Im Interview mit MEDICA.de spricht Brockmann über natürliche Experimente und erklärt, wie Wearables und gesammelte Daten Aufschluss über Infektionskrankheiten und ihre Ausbreitung geben können.
Herr Prof. Brockmann, wie würden Sie die digitale Epidemiologie beschreiben?
Prof. Dirk Brockmann: Sie umfasst im Wesentlichen neue Methoden und Daten, die miteinander kombiniert werden. Das sind zum Beispiel Daten, die über Smartwatches, Wearable Devices oder Smartphones gesammelt werden. Diese Daten werden oftmals nicht unter kontrollierten Bedingungen erhoben, sondern fallen in sogenannten natürlichen Experimenten an, also im täglichen Leben der Menschen.
Methodisch steht die digitale Epidemiologie an der Schnittstelle zwischen Informatik und der Gesundheitsforschung oder der Medizin, ähnlich wie die Bioinformatik. Diese ist ursprünglich entstanden, weil die elektronische Datenverarbeitung als Hilfsmittel bei der Auswertung von Gensequenzierungen benötigt wurde. Heute ist sie eine etablierte Wissenschaft.
Was wäre ein Beispiel für Daten aus natürlichen Experimenten?
Brockmann: Mobilitätsdaten etwa. Sehr viele Menschen besitzen heute Smartphones, die Bewegung und Aufenthaltsort erfassen und speichern. Daraus können wir viel lernen und Informationen gewinnen, die epidemiologisch relevant sind.
Ein anderes Beispiel wären Kontaktnetzwerke in Krankenhäusern. Man kann Personal und Patienten mit RFID-Chips ausstatten und damit räumlich und zeitlich sehr genau aufgelöst analysieren, wer mit wem Kontakt hatte. Die Auswertung dieser Netzwerke ist wiederum wichtig, um die Ausbreitung von nosokomialen Infektionen zu verstehen.

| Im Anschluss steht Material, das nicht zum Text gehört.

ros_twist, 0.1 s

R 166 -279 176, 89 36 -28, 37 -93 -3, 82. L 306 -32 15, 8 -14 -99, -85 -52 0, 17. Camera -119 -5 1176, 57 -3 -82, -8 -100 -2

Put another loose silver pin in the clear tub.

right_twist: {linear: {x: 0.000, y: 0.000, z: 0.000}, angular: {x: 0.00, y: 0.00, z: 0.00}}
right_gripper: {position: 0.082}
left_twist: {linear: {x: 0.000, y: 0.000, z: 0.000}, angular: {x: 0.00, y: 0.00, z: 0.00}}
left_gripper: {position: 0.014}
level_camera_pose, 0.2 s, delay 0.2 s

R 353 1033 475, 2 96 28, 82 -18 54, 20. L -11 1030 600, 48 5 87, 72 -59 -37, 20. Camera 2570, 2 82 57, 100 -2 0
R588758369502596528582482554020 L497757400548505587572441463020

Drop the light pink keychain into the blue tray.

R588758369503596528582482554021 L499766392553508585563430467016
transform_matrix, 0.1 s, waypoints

Sie haben auch die Entwicklung der Datenspende-App des Robert-Koch-Instituts geleitet. Welche Vorgänge in der realen Welt können Sie anhand dieser Daten analysieren?
Brockmann: Aus einer Studie von Anfang 2020 weiß man, dass Fieber den Ruhepuls erhöht. Der kann über Wearables gemessen werden. Aus statistischen Abweichungen der Daten einer Person aus dem Normalbereich kann man dann schließen, dass diese Person Fieber hat.

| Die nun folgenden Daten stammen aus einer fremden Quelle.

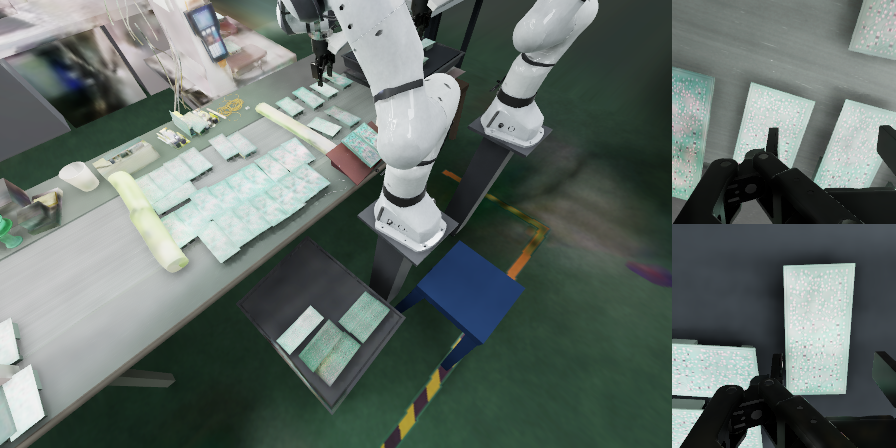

Über die Datenspende-App haben uns viele Menschen freiwillig solche Daten zur Verfügung gestellt. Da Fieber auch Teil der Covid-19-Symptomatik ist – man kann natürlich von Fieber nicht zwingend auf eine Corona-Infektion schließen – wäre es ein Indikator für die Ausbreitung von Covid-19 in einer großen Gruppe von Menschen, wenn viele von ihnen Fieber haben.